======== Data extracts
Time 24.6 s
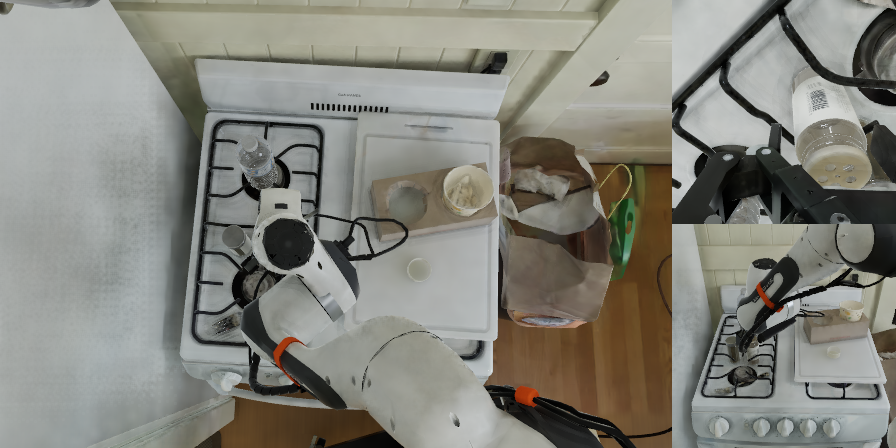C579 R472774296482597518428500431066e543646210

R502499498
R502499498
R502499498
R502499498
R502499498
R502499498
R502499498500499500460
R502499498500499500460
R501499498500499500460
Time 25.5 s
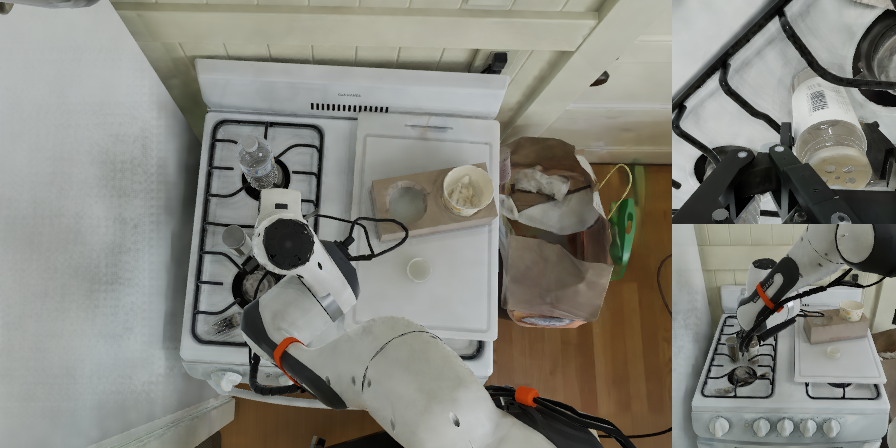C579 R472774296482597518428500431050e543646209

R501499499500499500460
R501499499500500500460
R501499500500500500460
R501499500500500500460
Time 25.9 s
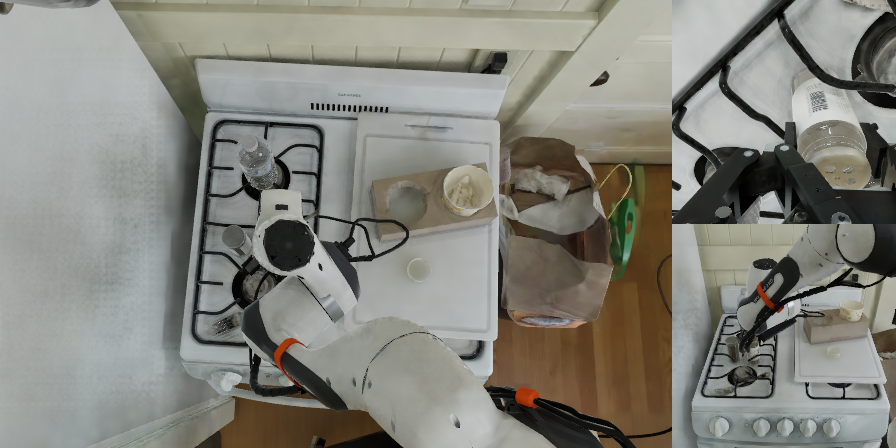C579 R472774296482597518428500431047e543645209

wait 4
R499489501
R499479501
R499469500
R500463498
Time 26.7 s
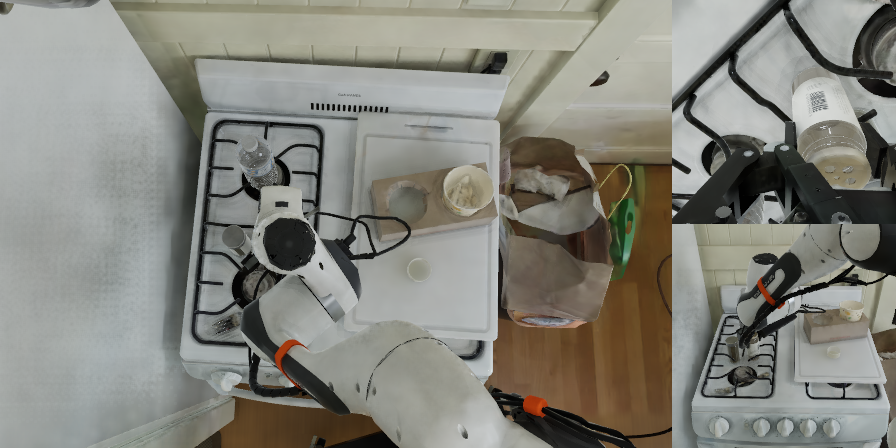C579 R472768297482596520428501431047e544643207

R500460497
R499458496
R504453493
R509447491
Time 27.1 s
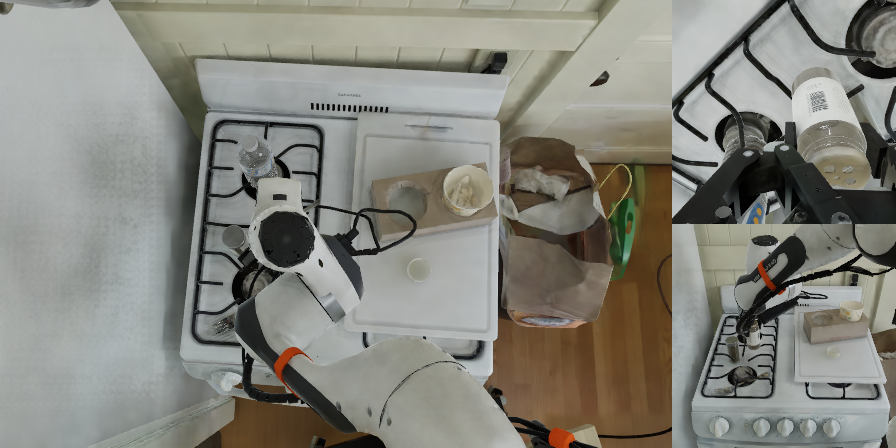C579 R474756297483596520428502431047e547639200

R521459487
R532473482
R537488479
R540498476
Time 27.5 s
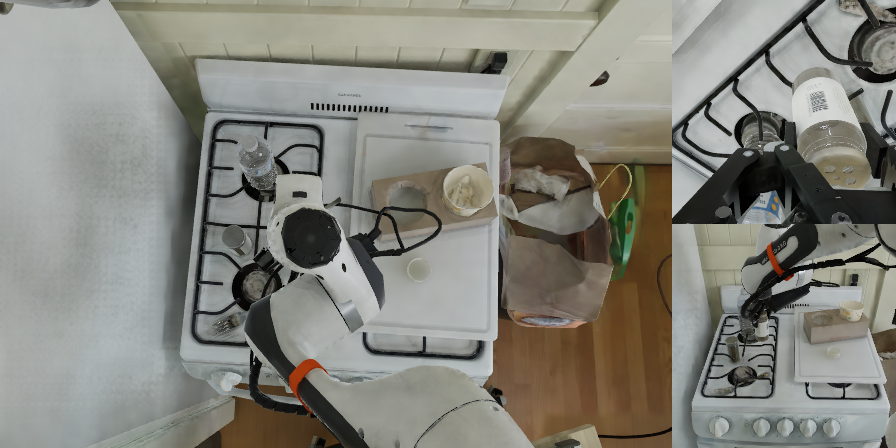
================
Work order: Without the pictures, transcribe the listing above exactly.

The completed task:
Time 24.6 s
C579 R472774296482597518428500431066e543646210

R502499498
R502499498
R502499498
R502499498
R502499498
R502499498
R502499498500499500460
R502499498500499500460
R501499498500499500460
Time 25.5 s
C579 R472774296482597518428500431050e543646209

R501499499500499500460
R501499499500500500460
R501499500500500500460
R501499500500500500460
Time 25.9 s
C579 R472774296482597518428500431047e543645209

wait 4
R499489501
R499479501
R499469500
R500463498
Time 26.7 s
C579 R472768297482596520428501431047e544643207

R500460497
R499458496
R504453493
R509447491
Time 27.1 s
C579 R474756297483596520428502431047e547639200

R521459487
R532473482
R537488479
R540498476
Time 27.5 s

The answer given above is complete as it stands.